A sales agent can come across as your most trusted confidant when marketing a property. But make no mistake – they aren’t working in your best interests. A selling agent acts for the vendor. End of story.

I applaud sales agents who make an honest living working hard for their client, but buyers need to be aware of the relationship, as it can end up costing them thousands more.

Sales agents may put forward a convincing argument about how they’re trying to get the deal done for you as the buyer. They might talk about trying to get their vendor to ‘meet you in the middle’, or about the strength of the local market or the quality of the place you’re looking at and how ‘these opportunities are rare’, but you should always take it with a grain of salt.

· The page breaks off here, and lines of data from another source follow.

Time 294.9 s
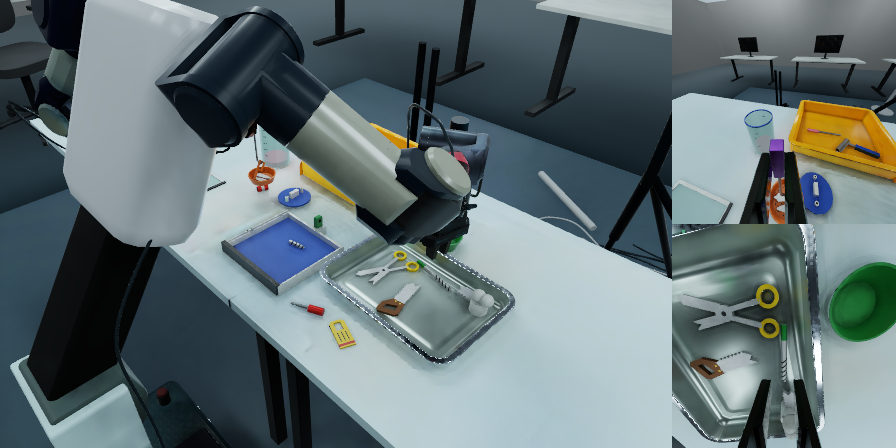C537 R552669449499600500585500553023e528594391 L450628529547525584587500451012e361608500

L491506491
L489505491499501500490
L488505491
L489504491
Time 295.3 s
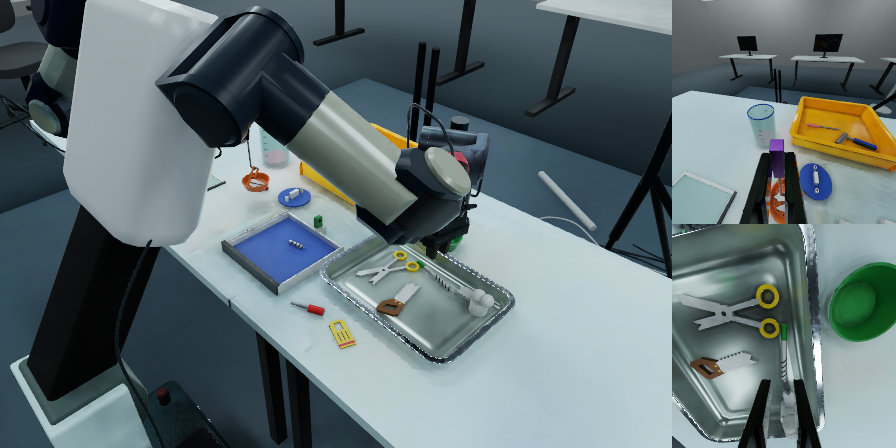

At the end of the day, without exception, a sales agent wants to get the vendor a signed contract. You’re the person with the cash and an interest in their property.


Want to know a bit more about how a Buyers' Agent works?  Click here


A buyer’s agent is the exact opposite. A buyer’s agent works for you, the purchaser, without question. They know your goals, what you’ve set out to do, and will work around the clock to make it happen. They’ll steer you away from bad deals. They’ll give you inside information about a local market and where the best opportunities are. They’ll even find listings that aren’t yet public.

And they’ll negotiate directly with a sales agent so that you don’t have to deal with the rigmarole.

A buyer’s agent is your advocate. They represent you and your interests. But they’re also your personal researcher, presenting only the best potential deals to suit your strategy and your budget, as well as the future growth potential of your portfolio.


There’s an enormous difference between the two and when there’s a crossover, it can be concerning. Whether they’re steering you towards purchasing a property they’re marketing, or offering to find you a holding that fits the bill among their listings, it’s hard to trust an agent that’s playing both sides of the fence. Be careful of “dual agents” that work on both sides of the fence.  By law an agent cannot act for both a buyer and seller in the same transaction.


Finding a great BA

Like every profession, not all buyer’s agents are created equally.

You want someone who is truly independent and not aligned with particular sales agents or developers. You want one who is properly qualified and expertly experienced. And you want a buyer’s agent who has a wealth of experience.

Word of mouth is a great place to start. Ask around your circle of friends, family and colleagues to find out who they’ve used and what their experience was like.

Also, check out the Real Estate Buyers Agents Association of Australia (REEBA). This body is all about maintaining the professional standards and education of independent buyer’s agents. REBAA members must abide by a strict code of conduct. Any professional worth their salt who is operating in this space should be a member. If they’re not, either ask them why or run for the hills.

Ensure the buyers’ agent you are planning to use is appropriately licenced in the state they operate.  Also, request references from past clients, along with documented proof of their performance and results. What have they achieved for others?


Deal with the best

Check a buyer’s agent’s qualifications and standing within the industry. Be confident that they’re independent and truly working in your best interests. And make sure they’ve got plenty of runs on the board and a lot of experience under their belt.

When you find a good buyer’s agent, purchasing property is a dream, not a nightmare. They know your goals and will help you achieve them without the stress, fuss and nonsense that comes with going it alone. They find deals you wouldn’t and take the hassle out of securing excellent real estate.

Do your due diligence and avoid dual-purpose agents pushing their own agenda.